INDONESIA'S climate change credentials are in tatters after a key player in the country's illegal logging business was acquitted of criminal charges over the destruction of 58,000ha of virgin Sumatran forest. Businessman Adelin Lis, the subject of an international manhunt and what Sumatran police called the most comprehensive investigation they have conducted into forest destruction, avoided a 10-year jail sentence and more than 120 billion rupiah ($14.4 million) in fines and reforestation imposts.

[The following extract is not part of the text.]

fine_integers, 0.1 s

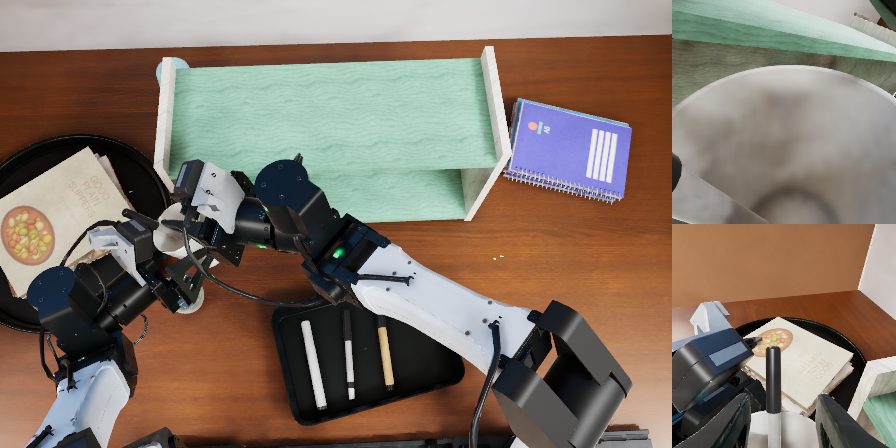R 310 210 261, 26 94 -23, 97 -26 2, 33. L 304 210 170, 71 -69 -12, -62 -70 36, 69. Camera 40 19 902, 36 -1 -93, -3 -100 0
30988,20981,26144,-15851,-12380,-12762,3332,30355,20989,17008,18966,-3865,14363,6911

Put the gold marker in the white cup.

Judges at the Medan District Court, in central Sumatra, ruled on Monday that the evidence against Mr Lis was inadequate to prove anything other than "administrative neglect". Environmental protection groups were assessing their next moves yesterday but predicted the world's judgment would be harsh ahead of the UN climate change conference in Bali next month. "This does irreparable damage to Indonesia's forest protection credentials," Rully Syumanda, legal adviser to the peak environment body Walhi, told The Australian.
Mr Lis was arrested in Beijing last year after fleeing charges of illegal logging causing damages to the state estimated at Rp230trillion. The head of forestry firm Majur Timber Group and two related companies, he was charged under anti-corruption laws with failing to pay forestry concession fees and compulsory reforestation funds.

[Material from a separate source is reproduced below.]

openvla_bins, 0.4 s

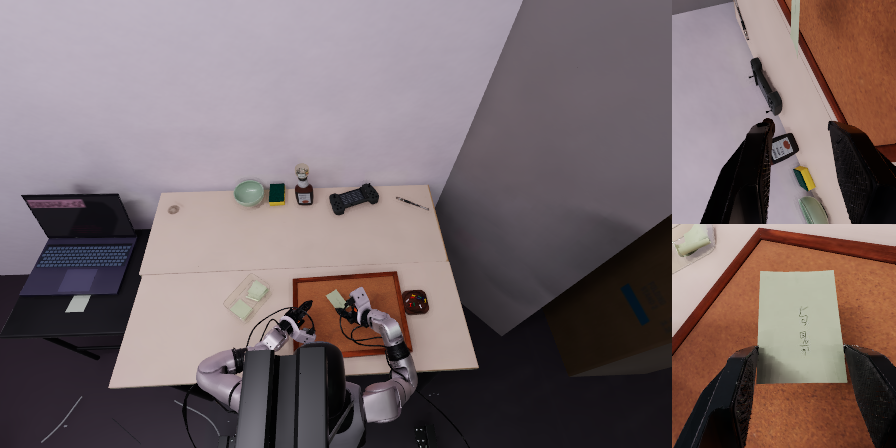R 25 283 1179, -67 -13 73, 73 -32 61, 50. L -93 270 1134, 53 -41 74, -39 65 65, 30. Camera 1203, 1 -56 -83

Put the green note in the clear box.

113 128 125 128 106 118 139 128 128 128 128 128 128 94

In Riau alone, a single province of Sumatra, police say the damages in all illegal logging cases they have taken through to prosecution stage is Rp1800 trillion, though they admit that is a fraction of the real total. The prosecution success rate is "less than 1 per cent, and that's usually truck drivers and plantation workers", Mr Syumanda said yesterday. "The directors or agents ... are never touched."